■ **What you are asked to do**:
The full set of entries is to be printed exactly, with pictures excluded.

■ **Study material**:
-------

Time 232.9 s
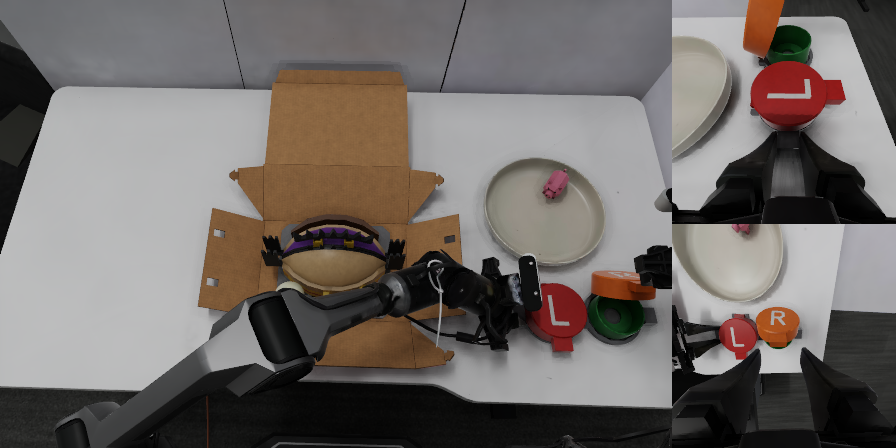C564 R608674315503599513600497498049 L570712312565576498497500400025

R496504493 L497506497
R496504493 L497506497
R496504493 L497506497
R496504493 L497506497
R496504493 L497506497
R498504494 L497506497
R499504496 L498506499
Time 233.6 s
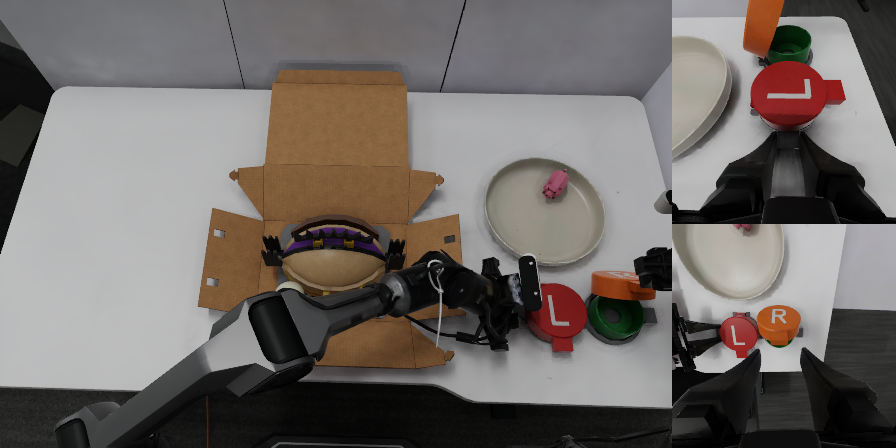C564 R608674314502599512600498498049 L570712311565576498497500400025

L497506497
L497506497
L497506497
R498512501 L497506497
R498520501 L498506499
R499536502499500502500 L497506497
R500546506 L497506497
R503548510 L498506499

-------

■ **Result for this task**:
Time 232.9 s
C564 R608674315503599513600497498049 L570712312565576498497500400025

R496504493 L497506497
R496504493 L497506497
R496504493 L497506497
R496504493 L497506497
R496504493 L497506497
R498504494 L497506497
R499504496 L498506499
Time 233.6 s
C564 R608674314502599512600498498049 L570712311565576498497500400025

L497506497
L497506497
L497506497
R498512501 L497506497
R498520501 L498506499
R499536502499500502500 L497506497
R500546506 L497506497
R503548510 L498506499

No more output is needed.